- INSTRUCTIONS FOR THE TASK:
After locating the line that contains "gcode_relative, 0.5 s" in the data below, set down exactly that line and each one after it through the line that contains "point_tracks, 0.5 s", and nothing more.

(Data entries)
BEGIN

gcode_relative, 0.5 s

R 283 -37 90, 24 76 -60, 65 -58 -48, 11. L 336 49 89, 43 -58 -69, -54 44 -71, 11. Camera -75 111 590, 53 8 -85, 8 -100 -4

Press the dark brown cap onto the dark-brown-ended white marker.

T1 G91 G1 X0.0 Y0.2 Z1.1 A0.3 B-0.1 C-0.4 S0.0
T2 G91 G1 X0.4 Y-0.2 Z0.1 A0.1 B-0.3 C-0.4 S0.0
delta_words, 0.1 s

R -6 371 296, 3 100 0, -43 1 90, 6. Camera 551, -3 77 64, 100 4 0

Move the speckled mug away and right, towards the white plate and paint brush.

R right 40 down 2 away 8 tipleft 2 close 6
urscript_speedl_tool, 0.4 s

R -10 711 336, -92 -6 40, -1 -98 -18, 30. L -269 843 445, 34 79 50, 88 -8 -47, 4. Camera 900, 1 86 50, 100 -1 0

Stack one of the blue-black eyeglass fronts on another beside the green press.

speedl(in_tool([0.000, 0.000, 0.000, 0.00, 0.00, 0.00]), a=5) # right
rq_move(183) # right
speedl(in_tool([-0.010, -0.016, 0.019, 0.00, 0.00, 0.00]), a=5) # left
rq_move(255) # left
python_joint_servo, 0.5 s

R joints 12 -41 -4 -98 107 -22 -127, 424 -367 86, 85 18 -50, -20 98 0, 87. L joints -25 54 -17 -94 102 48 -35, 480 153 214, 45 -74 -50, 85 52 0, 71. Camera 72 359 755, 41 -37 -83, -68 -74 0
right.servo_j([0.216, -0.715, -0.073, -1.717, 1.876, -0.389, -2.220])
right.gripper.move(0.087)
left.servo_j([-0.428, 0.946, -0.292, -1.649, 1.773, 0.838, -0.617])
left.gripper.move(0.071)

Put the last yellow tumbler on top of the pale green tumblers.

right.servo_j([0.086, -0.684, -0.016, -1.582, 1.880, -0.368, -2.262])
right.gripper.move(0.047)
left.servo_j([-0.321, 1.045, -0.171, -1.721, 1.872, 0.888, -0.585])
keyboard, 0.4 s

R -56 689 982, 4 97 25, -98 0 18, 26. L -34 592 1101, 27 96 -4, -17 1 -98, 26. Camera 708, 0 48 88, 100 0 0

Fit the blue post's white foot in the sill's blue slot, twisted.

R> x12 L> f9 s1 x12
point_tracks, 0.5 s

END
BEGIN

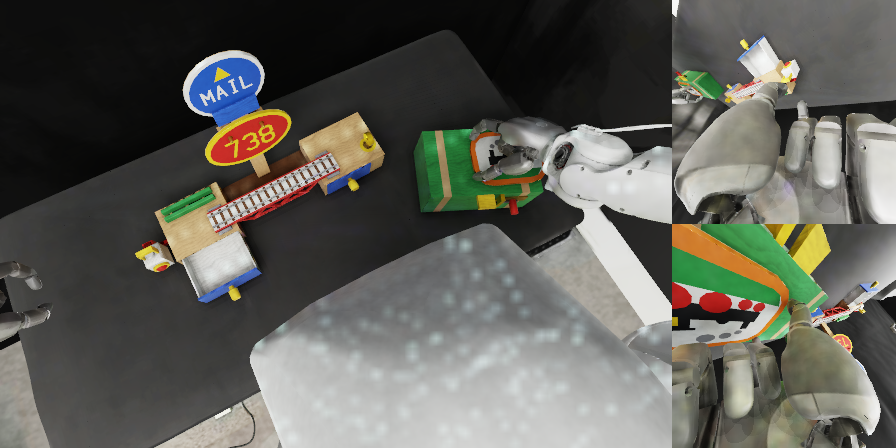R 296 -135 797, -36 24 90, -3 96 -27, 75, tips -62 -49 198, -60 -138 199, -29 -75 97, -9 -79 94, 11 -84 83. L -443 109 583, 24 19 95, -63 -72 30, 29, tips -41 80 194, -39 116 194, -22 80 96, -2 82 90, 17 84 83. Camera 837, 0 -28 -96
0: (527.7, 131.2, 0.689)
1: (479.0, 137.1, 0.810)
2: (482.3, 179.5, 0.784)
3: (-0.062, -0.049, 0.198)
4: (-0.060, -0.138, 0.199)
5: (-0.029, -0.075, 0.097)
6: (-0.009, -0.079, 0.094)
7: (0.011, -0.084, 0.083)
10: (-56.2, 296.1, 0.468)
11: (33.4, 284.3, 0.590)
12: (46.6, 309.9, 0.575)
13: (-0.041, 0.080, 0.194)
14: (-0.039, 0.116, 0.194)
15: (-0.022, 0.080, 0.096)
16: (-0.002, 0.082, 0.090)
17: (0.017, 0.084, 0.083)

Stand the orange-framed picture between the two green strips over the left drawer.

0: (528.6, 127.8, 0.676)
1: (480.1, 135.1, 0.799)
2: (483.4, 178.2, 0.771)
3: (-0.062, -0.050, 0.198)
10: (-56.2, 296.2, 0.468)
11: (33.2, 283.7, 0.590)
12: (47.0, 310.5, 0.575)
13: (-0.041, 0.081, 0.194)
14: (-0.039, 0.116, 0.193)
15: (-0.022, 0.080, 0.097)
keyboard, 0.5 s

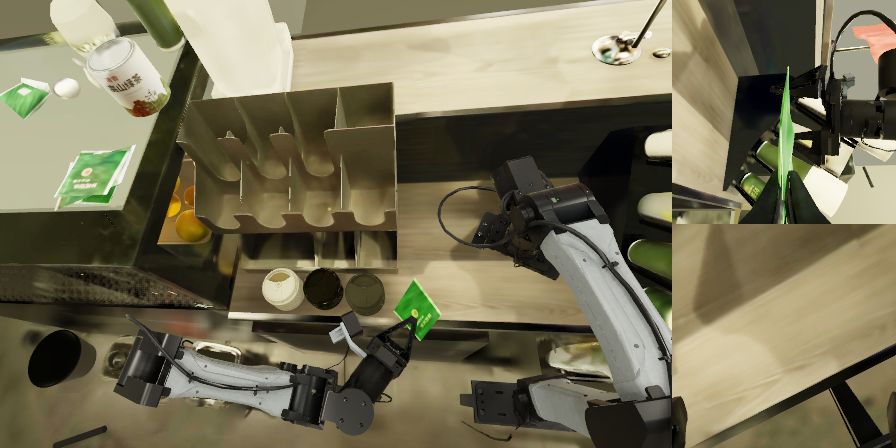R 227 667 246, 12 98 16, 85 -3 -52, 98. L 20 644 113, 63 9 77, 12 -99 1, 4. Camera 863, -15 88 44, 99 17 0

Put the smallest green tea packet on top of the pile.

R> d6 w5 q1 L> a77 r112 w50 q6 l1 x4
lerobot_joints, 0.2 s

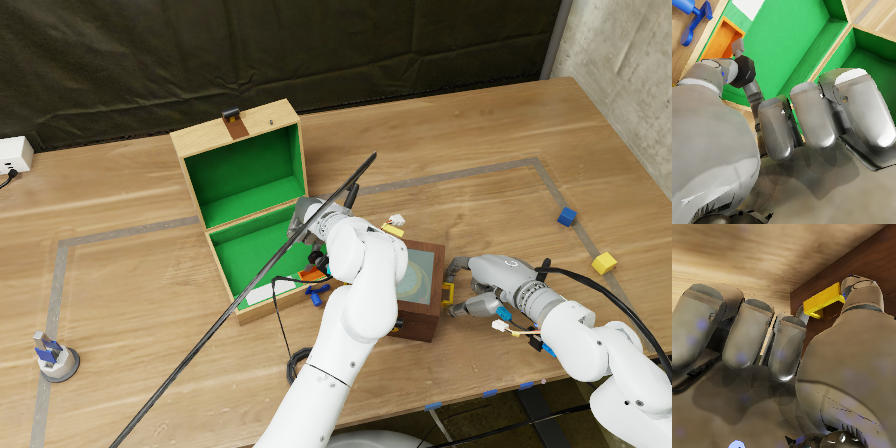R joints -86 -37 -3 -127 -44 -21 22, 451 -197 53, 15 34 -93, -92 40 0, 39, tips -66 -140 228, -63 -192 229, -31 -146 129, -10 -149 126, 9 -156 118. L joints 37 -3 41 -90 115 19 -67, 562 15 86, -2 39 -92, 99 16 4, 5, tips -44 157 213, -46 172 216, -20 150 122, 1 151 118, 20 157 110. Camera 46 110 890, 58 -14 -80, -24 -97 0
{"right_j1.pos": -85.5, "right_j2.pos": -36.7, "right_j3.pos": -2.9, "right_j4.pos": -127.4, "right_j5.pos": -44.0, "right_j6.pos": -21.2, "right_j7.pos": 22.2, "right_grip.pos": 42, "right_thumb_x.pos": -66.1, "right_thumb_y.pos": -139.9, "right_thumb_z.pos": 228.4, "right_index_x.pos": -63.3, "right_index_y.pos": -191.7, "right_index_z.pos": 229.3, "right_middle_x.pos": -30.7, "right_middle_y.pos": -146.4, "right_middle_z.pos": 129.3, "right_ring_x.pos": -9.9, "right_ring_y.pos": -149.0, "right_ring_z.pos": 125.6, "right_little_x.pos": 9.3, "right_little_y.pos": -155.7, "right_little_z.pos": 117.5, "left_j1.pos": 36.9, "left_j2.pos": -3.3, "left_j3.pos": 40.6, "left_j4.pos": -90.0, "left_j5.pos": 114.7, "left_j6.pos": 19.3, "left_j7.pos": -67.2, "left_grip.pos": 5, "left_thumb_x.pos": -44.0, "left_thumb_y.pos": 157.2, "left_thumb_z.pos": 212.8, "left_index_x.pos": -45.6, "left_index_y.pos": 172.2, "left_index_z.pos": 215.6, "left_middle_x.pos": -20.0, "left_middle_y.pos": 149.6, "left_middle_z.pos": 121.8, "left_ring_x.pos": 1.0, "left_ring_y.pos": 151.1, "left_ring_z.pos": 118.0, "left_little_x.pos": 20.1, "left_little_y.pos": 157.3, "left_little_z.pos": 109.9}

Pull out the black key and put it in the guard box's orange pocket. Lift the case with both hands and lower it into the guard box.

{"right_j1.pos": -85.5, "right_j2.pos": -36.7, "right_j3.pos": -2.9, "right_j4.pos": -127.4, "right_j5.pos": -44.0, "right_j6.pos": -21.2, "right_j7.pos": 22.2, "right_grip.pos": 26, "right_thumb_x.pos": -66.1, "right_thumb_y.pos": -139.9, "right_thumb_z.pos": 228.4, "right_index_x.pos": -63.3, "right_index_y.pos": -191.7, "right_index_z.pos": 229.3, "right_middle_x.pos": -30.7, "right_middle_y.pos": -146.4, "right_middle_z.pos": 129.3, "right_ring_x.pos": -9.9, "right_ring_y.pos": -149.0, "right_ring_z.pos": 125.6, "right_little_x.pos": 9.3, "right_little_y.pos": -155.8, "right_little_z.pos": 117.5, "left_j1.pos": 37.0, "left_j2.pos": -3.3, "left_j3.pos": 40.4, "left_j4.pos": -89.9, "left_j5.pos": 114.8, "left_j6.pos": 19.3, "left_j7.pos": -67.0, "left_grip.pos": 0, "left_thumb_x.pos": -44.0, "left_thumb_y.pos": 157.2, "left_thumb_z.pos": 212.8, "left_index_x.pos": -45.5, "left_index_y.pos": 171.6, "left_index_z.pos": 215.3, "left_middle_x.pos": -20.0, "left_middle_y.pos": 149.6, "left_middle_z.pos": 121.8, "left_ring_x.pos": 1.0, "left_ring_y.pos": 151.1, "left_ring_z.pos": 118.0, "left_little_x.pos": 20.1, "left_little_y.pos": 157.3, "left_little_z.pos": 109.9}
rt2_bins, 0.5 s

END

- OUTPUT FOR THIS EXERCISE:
gcode_relative, 0.5 s

R 283 -37 90, 24 76 -60, 65 -58 -48, 11. L 336 49 89, 43 -58 -69, -54 44 -71, 11. Camera -75 111 590, 53 8 -85, 8 -100 -4

Press the dark brown cap onto the dark-brown-ended white marker.

T1 G91 G1 X0.0 Y0.2 Z1.1 A0.3 B-0.1 C-0.4 S0.0
T2 G91 G1 X0.4 Y-0.2 Z0.1 A0.1 B-0.3 C-0.4 S0.0
delta_words, 0.1 s

R -6 371 296, 3 100 0, -43 1 90, 6. Camera 551, -3 77 64, 100 4 0

Move the speckled mug away and right, towards the white plate and paint brush.

R right 40 down 2 away 8 tipleft 2 close 6
urscript_speedl_tool, 0.4 s

R -10 711 336, -92 -6 40, -1 -98 -18, 30. L -269 843 445, 34 79 50, 88 -8 -47, 4. Camera 900, 1 86 50, 100 -1 0

Stack one of the blue-black eyeglass fronts on another beside the green press.

speedl(in_tool([0.000, 0.000, 0.000, 0.00, 0.00, 0.00]), a=5) # right
rq_move(183) # right
speedl(in_tool([-0.010, -0.016, 0.019, 0.00, 0.00, 0.00]), a=5) # left
rq_move(255) # left
python_joint_servo, 0.5 s

R joints 12 -41 -4 -98 107 -22 -127, 424 -367 86, 85 18 -50, -20 98 0, 87. L joints -25 54 -17 -94 102 48 -35, 480 153 214, 45 -74 -50, 85 52 0, 71. Camera 72 359 755, 41 -37 -83, -68 -74 0
right.servo_j([0.216, -0.715, -0.073, -1.717, 1.876, -0.389, -2.220])
right.gripper.move(0.087)
left.servo_j([-0.428, 0.946, -0.292, -1.649, 1.773, 0.838, -0.617])
left.gripper.move(0.071)

Put the last yellow tumbler on top of the pale green tumblers.

right.servo_j([0.086, -0.684, -0.016, -1.582, 1.880, -0.368, -2.262])
right.gripper.move(0.047)
left.servo_j([-0.321, 1.045, -0.171, -1.721, 1.872, 0.888, -0.585])
keyboard, 0.4 s

R -56 689 982, 4 97 25, -98 0 18, 26. L -34 592 1101, 27 96 -4, -17 1 -98, 26. Camera 708, 0 48 88, 100 0 0

Fit the blue post's white foot in the sill's blue slot, twisted.

R> x12 L> f9 s1 x12
point_tracks, 0.5 s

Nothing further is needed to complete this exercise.